In another instant Miki had Pete by the ear. It was a grim and terrible hold. Old Soominitik himself would have bawled lustily in the circumstances. Pete raised his voice in a howl of agony. He forgot everything else but the terror and the pain of this new SOMETHING that had him by the ear, and he rent the air with his outcry. His lamentation poured in an unbroken spasm of sound from his throat. Neewa knew that Miki was in action.

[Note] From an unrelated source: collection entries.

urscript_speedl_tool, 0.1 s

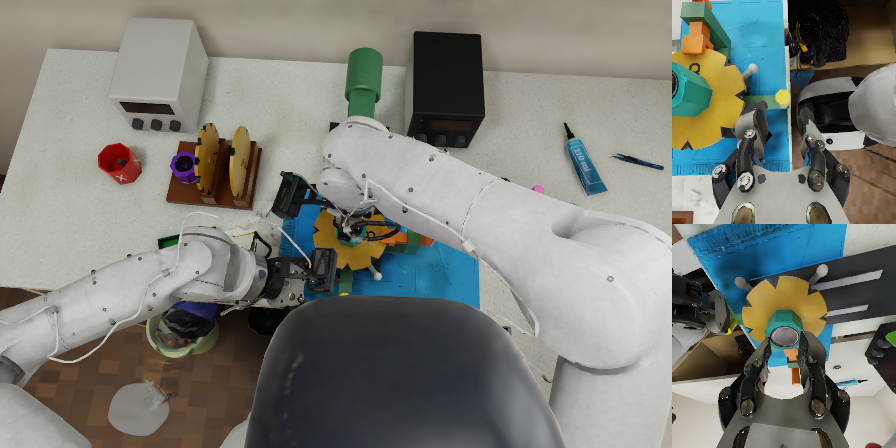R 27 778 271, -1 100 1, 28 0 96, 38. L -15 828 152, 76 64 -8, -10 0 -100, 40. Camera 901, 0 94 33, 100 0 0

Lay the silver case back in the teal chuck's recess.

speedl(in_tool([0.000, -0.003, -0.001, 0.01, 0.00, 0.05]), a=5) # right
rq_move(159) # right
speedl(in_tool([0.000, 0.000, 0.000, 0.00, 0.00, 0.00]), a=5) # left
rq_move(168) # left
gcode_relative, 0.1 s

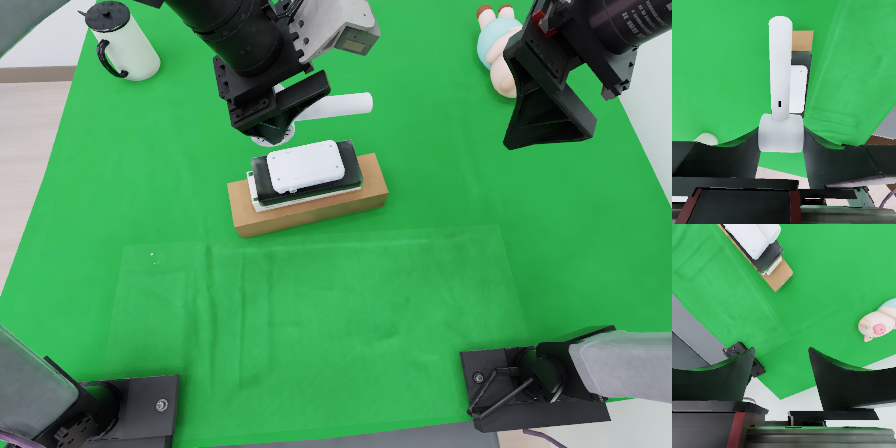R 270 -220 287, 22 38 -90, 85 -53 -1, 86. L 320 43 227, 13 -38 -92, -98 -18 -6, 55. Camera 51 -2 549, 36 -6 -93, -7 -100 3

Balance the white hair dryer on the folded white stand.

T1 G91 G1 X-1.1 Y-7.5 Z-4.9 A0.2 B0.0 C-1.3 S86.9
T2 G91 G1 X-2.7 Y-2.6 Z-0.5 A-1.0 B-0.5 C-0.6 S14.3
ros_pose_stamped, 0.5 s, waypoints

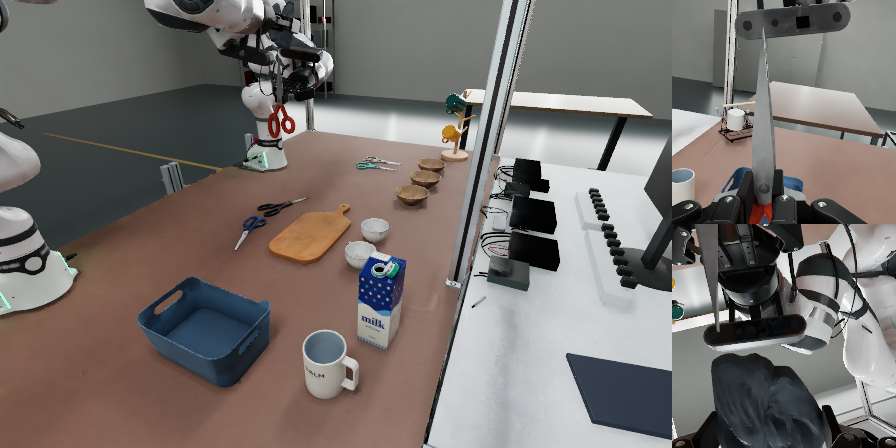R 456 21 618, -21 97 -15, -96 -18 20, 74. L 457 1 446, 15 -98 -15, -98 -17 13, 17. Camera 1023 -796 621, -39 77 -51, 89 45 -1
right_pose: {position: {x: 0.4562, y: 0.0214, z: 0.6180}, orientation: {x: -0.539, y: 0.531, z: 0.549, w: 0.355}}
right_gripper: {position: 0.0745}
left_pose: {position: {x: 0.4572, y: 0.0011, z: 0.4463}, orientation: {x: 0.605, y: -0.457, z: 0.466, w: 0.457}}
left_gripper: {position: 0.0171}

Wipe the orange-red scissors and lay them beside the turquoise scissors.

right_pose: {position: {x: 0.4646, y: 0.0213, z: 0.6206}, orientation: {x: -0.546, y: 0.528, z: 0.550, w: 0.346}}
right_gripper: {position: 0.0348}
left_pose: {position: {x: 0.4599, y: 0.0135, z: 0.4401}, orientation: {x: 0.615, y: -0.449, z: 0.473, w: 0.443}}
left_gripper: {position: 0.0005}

He pulled himself from under the young interloper's body—and not a second too soon. Down the coulee, charging like a mad bull, came Pete's mother. Neewa was off like a shot just as she made a powerful swing at him. The blow missed, and the old bear turned excitedly to her bawling offspring. Miki, hanging joyously to his victim, was oblivious of his danger until Pete's mother was almost upon him. He caught sight of her just as her long arm shot out like a wooden beam. He dodged; and the blow intended for him landed full against the side of the unfortunate Pete's head with a force that took him clean off his feet and sent him flying like a football twenty yards down the coulee.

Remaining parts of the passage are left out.